UBS economist: Chinese economy shows recovery, expects more stimulus
By Global Business

The Chinese economy is recovering, but still faces many challenges as the coronavirus spreads globally. And China should keep its rhythm – continue to open up and focus on domestic momentum, according to Wang Tao, head of Asia Economics and chief China economist at UBS.

Data from the National Bureau of Statistics (NBS) show that China's factory activity in April were gradually recovering as restrictions ease. Value-added industrial output was up nearly four percent year on year in April.

"The April data suggests that the recovery of the economy has continued, and that's the most important takeaway," Wang told CGTN.

The industrial sector is recovering a little bit faster, as "you have infrastructure investment picking up because of the government's support. And export in April was much better than expected. So these reasons were behind why the industrial production rebounded to almost four percent year on year," Wang elaborated.

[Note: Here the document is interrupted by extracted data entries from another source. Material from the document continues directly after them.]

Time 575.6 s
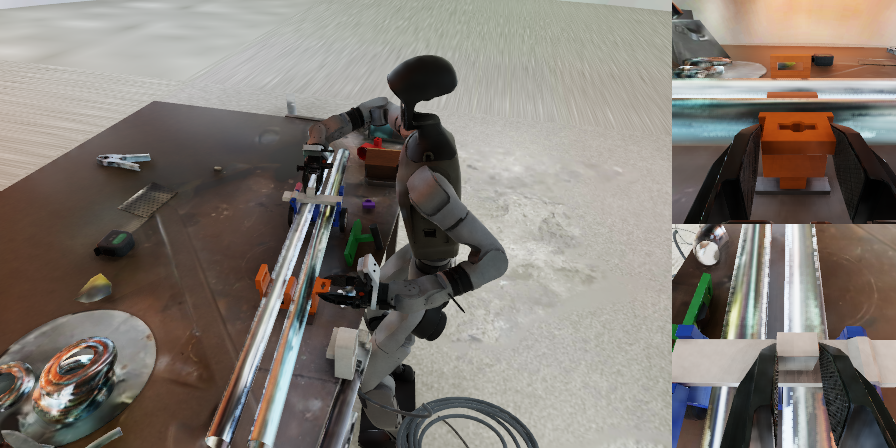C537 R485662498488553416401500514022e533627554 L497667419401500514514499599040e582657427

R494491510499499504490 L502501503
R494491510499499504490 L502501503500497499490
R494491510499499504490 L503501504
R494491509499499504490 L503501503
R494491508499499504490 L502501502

Consumer spending recovered somewhat with a 7.5-percent year-on-year fall in April, compared with a drop of nearly 16 percent in March. And online spending remained strong, increasing by nearly two percent year on year in the past four months.

"... Consumption and services, because people maybe still are a bit reluctant, there are some restrictions on mobility. Those kind of things are recovering a bit slower. But still I think the trend is pretty clear that we are on the upward trajectory," she explained.

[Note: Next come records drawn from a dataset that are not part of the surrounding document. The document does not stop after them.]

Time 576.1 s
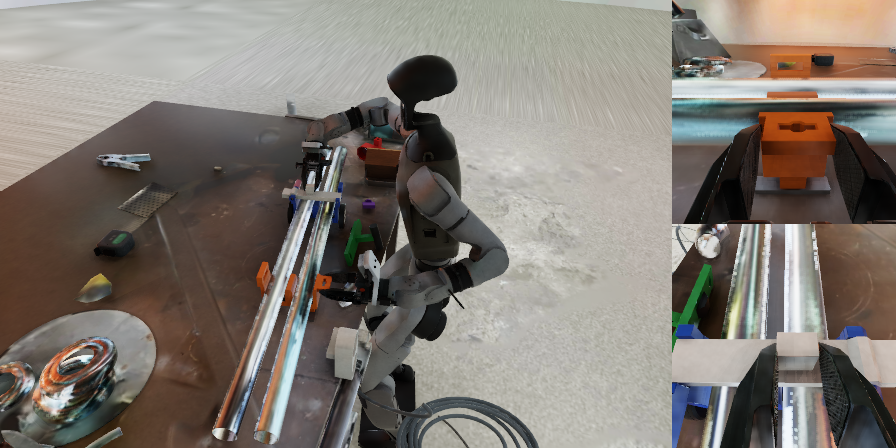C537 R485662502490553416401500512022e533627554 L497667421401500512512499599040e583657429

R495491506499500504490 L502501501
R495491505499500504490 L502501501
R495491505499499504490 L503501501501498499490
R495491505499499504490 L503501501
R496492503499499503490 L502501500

CGTN talks to Wang Tao, head of Asia Economics and chief China economist at UBS, on Chinese economy. /CGTN

CGTN talks to Wang Tao, head of Asia Economics and chief China economist at UBS, on Chinese economy. /CGTN

China should keep opening up and focus on domestic momentum

China's economy has entered the recovery phase, but external pressure is still weighing. The International Monetary Fund warned that the coronavirus pandemic is plunging the global economy into its deepest slump since the Great Depression of the 1930s.

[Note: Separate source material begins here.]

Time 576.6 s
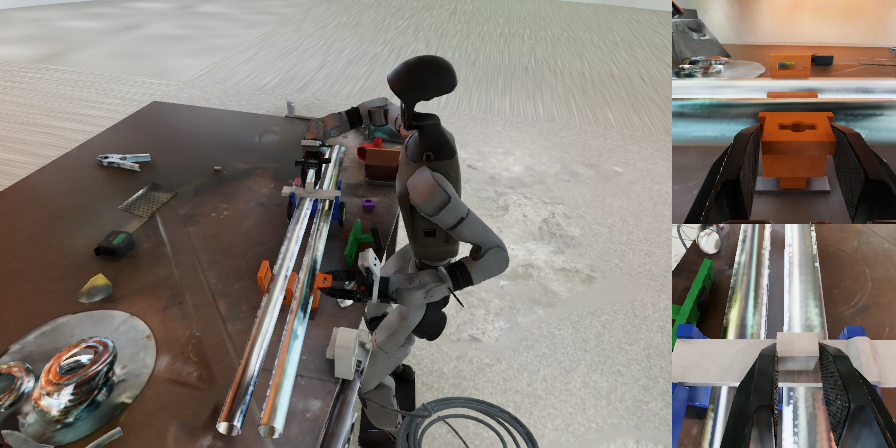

As a global recession this year is almost certain, Wang is concerned that the global economic slowdown will be a big headwind for China's external demand. "Even though April export was better than expected. We think that a big part of that, maybe because the Chinese export is just working off the backlog of orders," the economist said.

Given that global orders are declining and sales in major markets such as the U.S. and the EU are also going down due to the pandemic, Wang projected a significant decline of the export in the coming months, adding that the possible imported components' shortage, the U.S. export restriction could be among the most important external risk factors for China going forward.

As the global situation worsens and the economic hit on China has been substantial, she expected more stimulus measures. "We think overall fiscal support is going to be more than four percent of GDP. That's more than four trillion RMB (563.3 billion U.S. dollars). Half of that is already announced in tax and fee cuts, emergency spending," she said, projecting more spending in infrastructure and health care, as well as in helping small and medium size enterprises and low income people.

"Monetary policy continues to be accommodative," Wang continued, expecting another 50 basis points of RRR cuts, overall credit growth to rebound to 12.5 percent.

Meanwhile, Wang believed that China should keep its own pace to do the things that the government has planned.

"Over the longer term, I think the focus still needs to actually deal with the domestic affairs. So basically do our own things that include reforms, further opening of services sector, pushing forward with the state-owned enterprise reform, continuing to invest more in human capital, education and health care, and spending more on technology and R&D."

Although the economic nationalism and de-globalization forces rise, Wang stressed that China should continue to embrace global cooperation.

"(China should continue to) work closely with whichever country that's willing to work with China and continue to push that opening of domestic markets and industries as well," Wang said.